The same result with above is obtained by this program.

### Solving problem with Solver

“System of Nonlinear Equations” of XLPack solver add-in can be used to solve this problem. The formulas (=4*B8^2+C8^2-16 and =B8^2+C8^2-9) are entered in cells B9 and C9.

Please refer to here for how to use solver.

### Example 2

Let’s make small change of the equations of example 1 as follows.
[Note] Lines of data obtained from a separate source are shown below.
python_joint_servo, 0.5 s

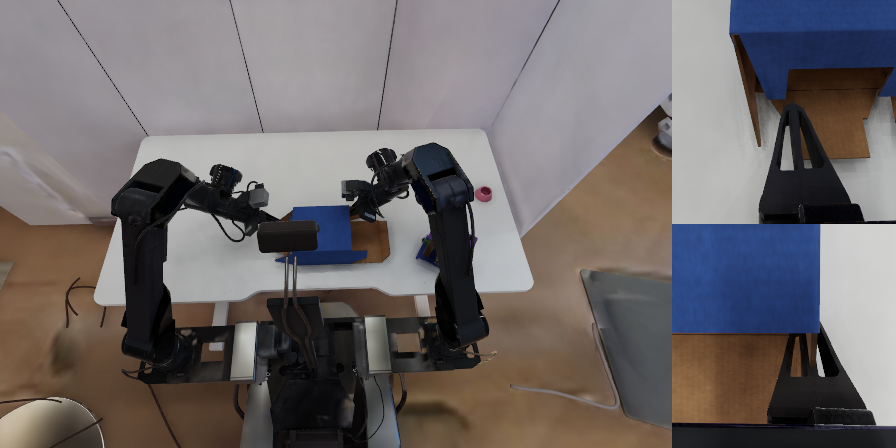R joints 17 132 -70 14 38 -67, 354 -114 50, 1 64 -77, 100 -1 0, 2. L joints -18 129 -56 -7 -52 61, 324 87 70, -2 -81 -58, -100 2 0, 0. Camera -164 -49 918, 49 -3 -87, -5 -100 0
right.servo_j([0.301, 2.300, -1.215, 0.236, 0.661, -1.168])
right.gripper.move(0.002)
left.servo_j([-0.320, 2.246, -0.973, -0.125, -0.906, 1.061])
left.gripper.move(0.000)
f_{1}(x_{1}, x_{2}) = 4x_{1}^{2}+ (x_{2}- 2)^{2}- 16 = 0 f_{2}(x_{1}, x_{2}) = x_{1}^{2}+ x_{2}^{2}- 9 = 0

The plot of these equations is as follows.

Now, there are only two real solutions. The following result was obtained by the VBA program with same initial values as example 1.

For the initial values (1, 1) and (-1, 1), it converged to nearest solutions. But for (1, -1) and (-1, -1), it converged unexpectedly to rather far solutions. When started from (0, 0), it failed to converge. We see that the desired solution cannot be obtained if the initial value is not good approximation of the desired solution. It is important to supply the initial approximation as good as possible.